March 04, 2024

This may not seem obvious, but there are new, potentially surprising challenges retirees face when they stop working.

Take stock market volatility. While you’re working, market gyrations aren’t noticeable. If they are, it’s not a big deal because you’ll weather the storm and be fine over time. But when you retire, the regular paycheck is gone. So, market downturns can be devastating for current and future income.

You also have more free time. You might check accounts more often and watch more news, which is usually doom and gloom. This can lead to financial overreactions. In the worst cases, you might sell investments at the worst possible time.

Inflation is another potential surprise since your retirement income doesn’t include many raises. Decreased spending power hits harder for those with fixed incomes.

A lack of purpose can startle and sting new retirees too. When we work, we often have other important priorities too, like raising a family. It all gives us something to do, and more importantly, something to care about deeply.

In retirement, those previous priorities may disappear. Combine that with more free time, and it can be a tough situation. I speak with clients a lot about doing things that offer fulfillment and satisfaction. I think it’s a crucial part of a successful retirement.

Another surprise is deteriorating relationships. Divorce for those over 50 (so-called “gray divorce”) doubled from 1990-2010, and the trend remains strong today. Retirement is a gradual process and patience is critical, especially with loved ones.
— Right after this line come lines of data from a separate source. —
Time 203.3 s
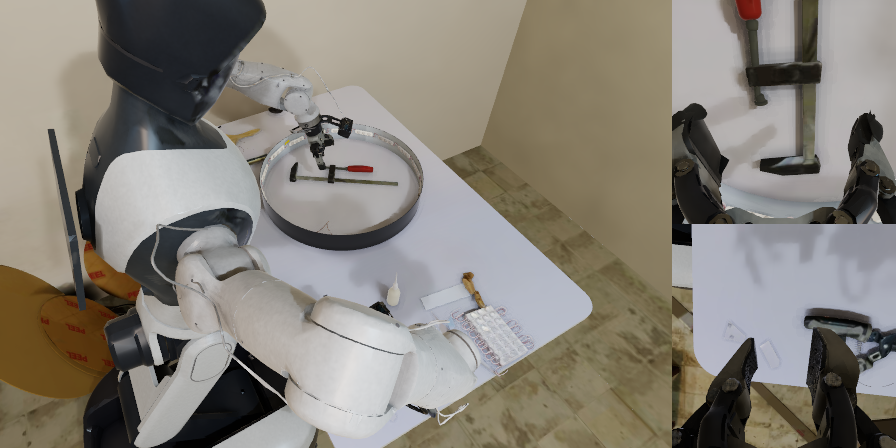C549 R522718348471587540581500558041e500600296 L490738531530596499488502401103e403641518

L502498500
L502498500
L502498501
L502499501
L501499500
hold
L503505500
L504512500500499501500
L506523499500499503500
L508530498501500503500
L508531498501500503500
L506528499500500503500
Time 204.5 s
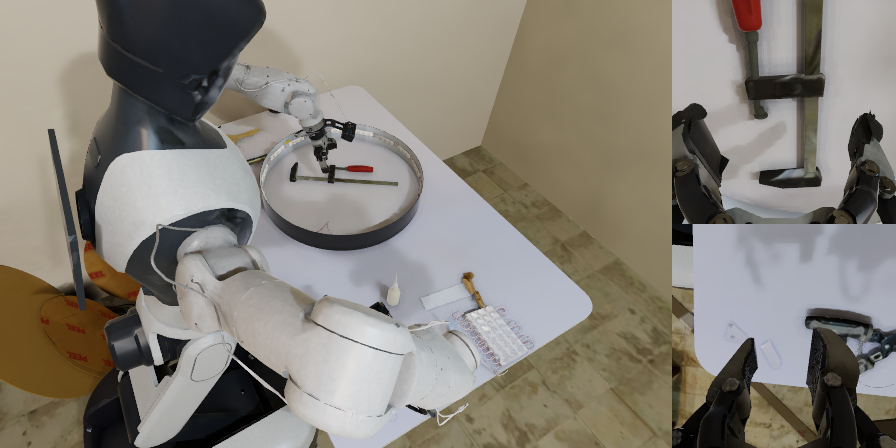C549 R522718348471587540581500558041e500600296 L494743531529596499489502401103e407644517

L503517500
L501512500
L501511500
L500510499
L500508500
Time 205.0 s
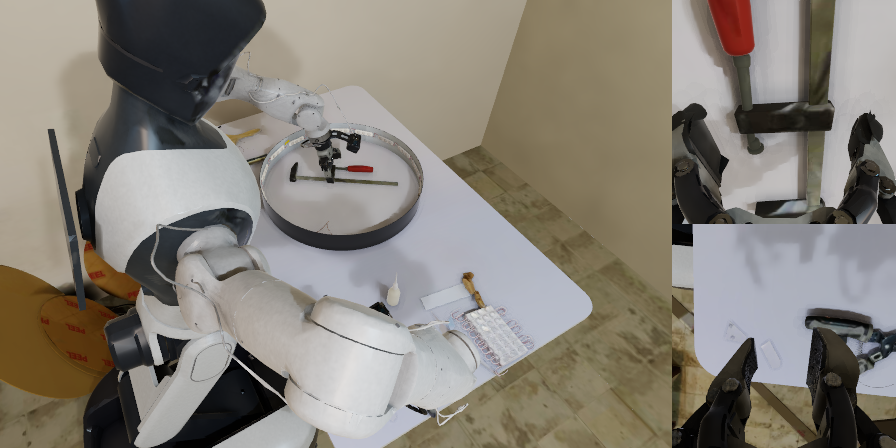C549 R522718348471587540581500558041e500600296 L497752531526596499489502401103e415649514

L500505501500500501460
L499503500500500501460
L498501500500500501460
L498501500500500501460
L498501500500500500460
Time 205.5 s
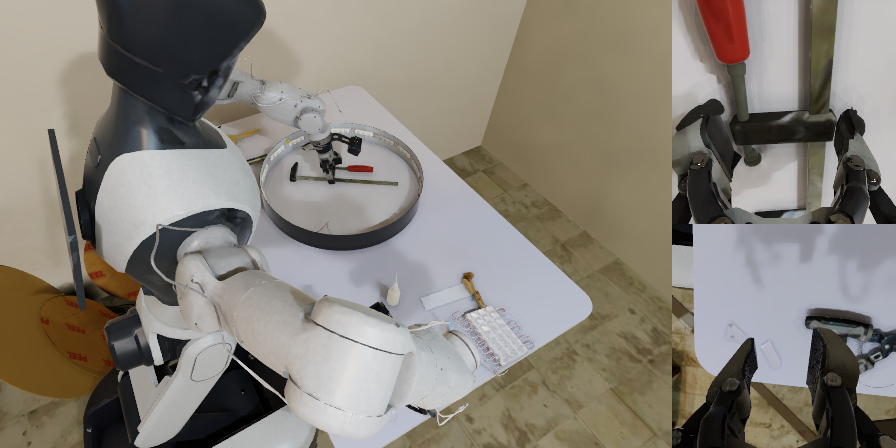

Similarly, retirement can mean new groups of people. Workplace friends may no longer be there after the daily interactions cease. This puts more emphasis on friendships outside of work, like at church, senior centers, and elsewhere.

Lastly, spending retirement savings can be challenging. We save for decades and then it’s time to spend. Of course, we fear outliving our money and don’t want to burden anyone, so we clutch the purse strings tightly.

A remedy is a solid retirement spending plan with conservative rates of return built in. Without any sort of plan, you’re planning to fail.